Same here, Datun. When I first encountered a transwoman I felt nothing but sympathy. It was only when aggressive transactivists started doing things and making claims that harm women and children that I started to rethink. I explored a bit and came across the cotton ceiling. That was what made me hit peak trans - that moment when you can't go along with the agenda one step more.
Since then, the more I've discovered the more toxic the transactivists appear.

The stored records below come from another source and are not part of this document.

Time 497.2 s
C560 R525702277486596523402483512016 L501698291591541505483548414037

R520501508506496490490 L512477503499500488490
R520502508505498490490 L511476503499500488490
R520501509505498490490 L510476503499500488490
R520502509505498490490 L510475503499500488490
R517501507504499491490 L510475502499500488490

I suspect - hope - that It's the scandal of child transition that will first start a rethink. However, judging by another thread about transwomen competing against women in sports, there's already a pushback from coaches, athletes and fans. Everyone can see that men competing against women - and, inevitably, beating them - is unfair. Girls in countries which have scholarships linked to sporting excellence are being cheated out what may be their only chance at university. International women's events are being won by transwomen and people aren't just lying down. They're angry.
So there are various fronts on which people are starting to push back. The trouble is that, once the facts get out sport, about child transition, it's likely to erode the sympathy most well meaning people currently feel towards trans people, and people like OP's ex will suffer.
And once they're exposed to what the trans agenda really is, people aren't happy. We see it on MN often. Posters who have gone along with the idea that trans people are a sort of super gay hear some arguments, read some links, and suddenly understand why we're worried.
Our allies are facts, logic and the words and acts of transactivists.